Tanpa sadar, setitik airmata jatuh membasahi pipi Yoongi yang seputih salju. Namjoon yang merasa pundak lelaki mungil dipelukannya bergetar segera menatap dengan cemas wajah pria tersebut.

Jangan, Namjoon memohon di dalam hatinya, jangan perlihatkan wajah seperti itu. Telapak tangan Namjoon menangkup wajah Yoongi lalu menghapus airmata di kedua ujung menggunakan ibu jari. Ia memperpendek jarak dengan menempelkan kening miliknya dan Yoongi.

"Bad dream?"

Yoongi menggeleng.

"Karenaku? Dan hubungan kita?"

Yoongi terdiam sejenak, ia kemudian mengangguk pelan.

"Yoongi," Namjoon mengecup bibir lelaki pucat tersebut dengan lembut lalu tersenyum, "Berapa kali sudahku bilang, jangan pikirkan apapun atau berbicara sekalipun. Cukup kau tersenyum maka aku pun akan tersenyum."

Dengan cepat Yoongi menyembunyikan wajah yang mulai ingin menangis kembali di ceruk leher pria tegap di sampingnya. Yoongi memeluknya dengan erat seakan takut ia akan menghilang begitu saja.

"Maafkan aku, Namjoon. Aku mencintaimu, sangat."

Namjoon mengusap surai coklat halus milik Yoongi dengan sayang, "I love you more, Yoongi."

.

.

Beberapa minggu kemudian.

"Kau sudah dengar? Direktur tampan perusahaan ini akhirnya akan menikah dengan putri dari rekan kerja ayahnya!"

"Wah, selamat! Selamat! Di umur 34 tahun sudah sepantasnya ia harus cepat-cepat mencari pendamping untuk menuruskan garis keturunannya."

"Ku dengar dari pegawai yang bekerja selantai dengan beliau, pasangannya sungguh cantik. Pantaslah ia bersanding dengannya."

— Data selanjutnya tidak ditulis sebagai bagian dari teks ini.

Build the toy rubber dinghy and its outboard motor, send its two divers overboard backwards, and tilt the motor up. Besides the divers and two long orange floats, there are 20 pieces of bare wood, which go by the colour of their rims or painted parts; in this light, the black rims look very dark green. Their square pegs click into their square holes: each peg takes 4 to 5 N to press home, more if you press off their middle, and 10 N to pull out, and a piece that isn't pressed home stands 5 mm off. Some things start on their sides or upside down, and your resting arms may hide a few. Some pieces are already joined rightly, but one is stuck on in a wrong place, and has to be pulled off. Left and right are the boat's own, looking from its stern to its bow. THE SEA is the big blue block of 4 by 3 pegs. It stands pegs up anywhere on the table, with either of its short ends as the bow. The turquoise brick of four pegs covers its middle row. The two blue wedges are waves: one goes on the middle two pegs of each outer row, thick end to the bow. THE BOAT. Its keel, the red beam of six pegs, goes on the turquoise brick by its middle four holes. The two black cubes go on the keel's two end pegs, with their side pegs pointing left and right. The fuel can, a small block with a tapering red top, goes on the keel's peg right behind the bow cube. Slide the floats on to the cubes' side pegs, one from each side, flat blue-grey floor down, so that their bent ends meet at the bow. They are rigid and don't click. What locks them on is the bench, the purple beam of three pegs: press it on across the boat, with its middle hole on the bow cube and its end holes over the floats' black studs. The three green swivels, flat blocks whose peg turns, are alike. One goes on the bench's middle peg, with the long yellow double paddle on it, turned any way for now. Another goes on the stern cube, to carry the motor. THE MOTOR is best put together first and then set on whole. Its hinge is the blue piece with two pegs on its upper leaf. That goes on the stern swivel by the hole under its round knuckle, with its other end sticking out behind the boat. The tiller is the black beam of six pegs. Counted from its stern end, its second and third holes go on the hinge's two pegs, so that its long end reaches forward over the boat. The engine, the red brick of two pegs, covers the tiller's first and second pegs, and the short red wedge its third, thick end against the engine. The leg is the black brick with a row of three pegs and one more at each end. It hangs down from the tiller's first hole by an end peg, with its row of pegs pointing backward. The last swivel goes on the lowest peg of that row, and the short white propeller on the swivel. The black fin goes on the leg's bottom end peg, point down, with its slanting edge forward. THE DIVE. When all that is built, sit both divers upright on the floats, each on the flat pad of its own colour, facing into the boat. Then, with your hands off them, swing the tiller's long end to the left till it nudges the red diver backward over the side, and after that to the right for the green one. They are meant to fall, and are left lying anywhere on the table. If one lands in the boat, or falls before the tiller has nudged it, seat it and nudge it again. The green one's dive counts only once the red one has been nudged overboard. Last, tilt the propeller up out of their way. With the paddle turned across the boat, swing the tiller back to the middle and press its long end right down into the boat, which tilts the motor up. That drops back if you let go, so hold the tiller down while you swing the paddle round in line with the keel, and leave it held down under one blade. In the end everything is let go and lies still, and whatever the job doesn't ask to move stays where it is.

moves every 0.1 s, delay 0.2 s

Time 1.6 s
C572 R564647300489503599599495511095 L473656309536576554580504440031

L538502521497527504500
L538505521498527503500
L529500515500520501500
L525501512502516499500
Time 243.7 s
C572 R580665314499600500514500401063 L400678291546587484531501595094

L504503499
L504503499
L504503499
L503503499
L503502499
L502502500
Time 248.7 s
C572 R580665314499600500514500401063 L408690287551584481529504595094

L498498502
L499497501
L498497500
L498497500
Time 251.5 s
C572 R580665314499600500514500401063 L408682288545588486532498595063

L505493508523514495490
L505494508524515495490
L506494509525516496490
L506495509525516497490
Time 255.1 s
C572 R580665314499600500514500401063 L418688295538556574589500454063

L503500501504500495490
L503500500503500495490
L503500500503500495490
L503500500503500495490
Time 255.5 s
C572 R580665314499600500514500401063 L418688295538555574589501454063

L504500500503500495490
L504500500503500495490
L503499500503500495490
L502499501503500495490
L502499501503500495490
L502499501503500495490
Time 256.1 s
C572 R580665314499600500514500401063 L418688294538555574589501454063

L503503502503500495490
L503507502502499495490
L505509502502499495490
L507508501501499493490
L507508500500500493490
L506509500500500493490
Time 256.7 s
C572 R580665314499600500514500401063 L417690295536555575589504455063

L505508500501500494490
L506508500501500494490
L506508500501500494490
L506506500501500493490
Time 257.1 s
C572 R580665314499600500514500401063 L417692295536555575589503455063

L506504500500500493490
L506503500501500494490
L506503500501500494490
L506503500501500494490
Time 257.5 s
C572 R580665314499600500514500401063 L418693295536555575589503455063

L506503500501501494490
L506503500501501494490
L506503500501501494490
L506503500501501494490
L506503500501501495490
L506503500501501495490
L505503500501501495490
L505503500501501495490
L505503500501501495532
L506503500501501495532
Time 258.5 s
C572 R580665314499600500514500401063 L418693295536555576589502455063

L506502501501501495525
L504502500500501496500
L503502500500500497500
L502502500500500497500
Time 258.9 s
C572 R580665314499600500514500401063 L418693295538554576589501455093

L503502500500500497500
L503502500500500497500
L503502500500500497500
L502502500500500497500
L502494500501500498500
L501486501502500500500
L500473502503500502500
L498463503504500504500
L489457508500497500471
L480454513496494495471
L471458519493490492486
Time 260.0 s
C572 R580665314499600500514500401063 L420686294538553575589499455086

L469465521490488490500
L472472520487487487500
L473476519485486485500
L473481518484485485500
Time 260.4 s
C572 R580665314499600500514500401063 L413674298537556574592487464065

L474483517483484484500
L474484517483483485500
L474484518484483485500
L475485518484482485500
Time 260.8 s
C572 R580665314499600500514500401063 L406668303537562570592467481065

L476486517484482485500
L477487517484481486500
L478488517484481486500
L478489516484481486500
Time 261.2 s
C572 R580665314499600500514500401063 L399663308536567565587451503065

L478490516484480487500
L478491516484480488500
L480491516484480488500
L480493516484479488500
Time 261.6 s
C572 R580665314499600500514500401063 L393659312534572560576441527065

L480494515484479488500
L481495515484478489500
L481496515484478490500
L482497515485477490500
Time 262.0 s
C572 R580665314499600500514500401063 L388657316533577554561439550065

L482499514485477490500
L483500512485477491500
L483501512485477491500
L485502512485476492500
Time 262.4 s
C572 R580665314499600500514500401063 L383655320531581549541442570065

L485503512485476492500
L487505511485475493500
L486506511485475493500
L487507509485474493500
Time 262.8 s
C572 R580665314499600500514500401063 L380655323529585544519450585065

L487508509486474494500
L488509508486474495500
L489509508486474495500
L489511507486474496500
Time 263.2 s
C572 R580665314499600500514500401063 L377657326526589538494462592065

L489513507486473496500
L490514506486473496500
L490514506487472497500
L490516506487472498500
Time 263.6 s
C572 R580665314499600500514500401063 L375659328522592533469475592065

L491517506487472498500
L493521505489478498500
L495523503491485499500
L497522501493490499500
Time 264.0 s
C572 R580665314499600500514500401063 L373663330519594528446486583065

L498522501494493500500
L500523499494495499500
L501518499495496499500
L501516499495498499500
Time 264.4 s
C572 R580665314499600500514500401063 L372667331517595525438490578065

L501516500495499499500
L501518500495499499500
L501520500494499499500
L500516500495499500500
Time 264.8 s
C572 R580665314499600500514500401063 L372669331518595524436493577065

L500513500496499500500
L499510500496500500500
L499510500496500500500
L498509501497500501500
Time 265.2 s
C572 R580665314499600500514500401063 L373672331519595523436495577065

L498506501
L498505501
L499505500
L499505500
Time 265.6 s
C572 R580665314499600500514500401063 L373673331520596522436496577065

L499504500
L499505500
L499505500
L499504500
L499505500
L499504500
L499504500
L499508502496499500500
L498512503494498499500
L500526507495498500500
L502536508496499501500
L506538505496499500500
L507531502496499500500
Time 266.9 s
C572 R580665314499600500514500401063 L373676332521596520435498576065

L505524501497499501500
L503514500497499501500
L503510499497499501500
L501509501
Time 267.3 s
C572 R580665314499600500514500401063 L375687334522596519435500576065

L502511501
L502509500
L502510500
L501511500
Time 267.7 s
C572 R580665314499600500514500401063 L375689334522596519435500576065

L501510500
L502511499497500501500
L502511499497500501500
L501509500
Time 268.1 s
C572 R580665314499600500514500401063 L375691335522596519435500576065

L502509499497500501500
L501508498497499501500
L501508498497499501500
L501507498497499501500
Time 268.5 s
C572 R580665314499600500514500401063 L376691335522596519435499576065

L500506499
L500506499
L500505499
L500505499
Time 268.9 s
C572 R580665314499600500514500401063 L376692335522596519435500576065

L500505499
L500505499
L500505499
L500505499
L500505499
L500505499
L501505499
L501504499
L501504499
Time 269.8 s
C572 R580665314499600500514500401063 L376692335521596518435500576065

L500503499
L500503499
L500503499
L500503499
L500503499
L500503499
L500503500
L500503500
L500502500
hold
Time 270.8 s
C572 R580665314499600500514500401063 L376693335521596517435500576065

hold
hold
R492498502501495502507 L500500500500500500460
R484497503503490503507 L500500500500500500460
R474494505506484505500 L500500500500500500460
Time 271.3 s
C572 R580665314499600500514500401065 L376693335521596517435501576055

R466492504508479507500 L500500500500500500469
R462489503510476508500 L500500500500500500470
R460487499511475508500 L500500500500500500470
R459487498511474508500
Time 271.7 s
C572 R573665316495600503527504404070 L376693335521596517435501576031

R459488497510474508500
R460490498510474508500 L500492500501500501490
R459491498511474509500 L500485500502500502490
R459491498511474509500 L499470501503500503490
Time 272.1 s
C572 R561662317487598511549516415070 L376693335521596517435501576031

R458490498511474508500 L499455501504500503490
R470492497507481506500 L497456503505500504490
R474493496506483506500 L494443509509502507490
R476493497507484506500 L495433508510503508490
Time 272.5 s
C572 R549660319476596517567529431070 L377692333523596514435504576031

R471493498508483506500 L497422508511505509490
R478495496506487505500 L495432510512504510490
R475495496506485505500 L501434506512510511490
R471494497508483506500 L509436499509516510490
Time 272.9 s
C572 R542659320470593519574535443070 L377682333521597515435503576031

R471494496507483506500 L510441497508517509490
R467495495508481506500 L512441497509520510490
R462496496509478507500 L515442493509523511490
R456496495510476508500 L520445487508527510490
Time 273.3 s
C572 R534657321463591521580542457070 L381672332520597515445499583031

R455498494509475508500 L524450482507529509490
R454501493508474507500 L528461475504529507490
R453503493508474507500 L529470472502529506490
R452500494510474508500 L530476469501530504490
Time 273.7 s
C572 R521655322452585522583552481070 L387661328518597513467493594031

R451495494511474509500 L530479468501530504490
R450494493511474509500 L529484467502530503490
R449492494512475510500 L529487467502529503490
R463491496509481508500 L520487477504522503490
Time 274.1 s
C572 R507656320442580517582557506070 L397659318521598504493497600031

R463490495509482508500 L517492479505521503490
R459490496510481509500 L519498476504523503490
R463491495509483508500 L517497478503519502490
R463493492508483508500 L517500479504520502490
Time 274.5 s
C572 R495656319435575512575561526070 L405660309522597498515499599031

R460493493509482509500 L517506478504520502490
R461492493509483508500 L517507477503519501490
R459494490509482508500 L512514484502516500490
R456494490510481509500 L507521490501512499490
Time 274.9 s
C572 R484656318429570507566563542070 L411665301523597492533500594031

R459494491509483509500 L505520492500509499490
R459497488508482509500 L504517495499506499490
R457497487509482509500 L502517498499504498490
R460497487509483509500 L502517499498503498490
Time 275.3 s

Siang ini beberapa pelayan café yang terletak di lantai dasar gedung perkantoran Kim Company sibuk membicarakan topik yang sedang gencar dibicarakan semua orang di dalam kantor tersebut. Berita pernikahan tiba-tiba sang direktur muda, Kim Namjoon, tentu cukup mengejutkan karena —selain Namjoon terkenal bebas tak terikat oleh suatu hubungan—ia tak pernah memperlihatkan kedekatannya dengan wanita manapun.

Tak jauh dari sekumpulan pelayan yang sedang berantusias untuk bergunjing, seseorang tengah fokus membersihkan meja yang terlihat berantakan seusai pelanggan datang berkunjung. Mungkin lebih tepatnya ia sedang berusaha untuk fokus.

Yoongi menyeka keringat yang membasahi kening menggunakan lengan kanannya. Wajah Yoongi terlihat sedikit lebih pucat dari biasanya dan mata kecilnya terlihat sangat lelah, selelah hatinya untuk terus meyakinkan diri bahwa apa yang ia dengar sedari kemarin adalah hal yang pasti akan datang cepat atau lambat.

Nothing last forever, mungkin berlaku pada hidup Yoongi sekarang yang sedang dijungkir-balikkan begitu hebatnya. Yoongi tahu dengan benar, bahwa hubungan percintaannya dengan Namjoon yang bagaikan kisah dalam sebuah mimpi; sangat rapuh dan tidak akan berjalan dengan lancar.

Kaya dan miskin.

Pria dengan pria.

Apalagi alasan yang lebih kuat dari itu semua?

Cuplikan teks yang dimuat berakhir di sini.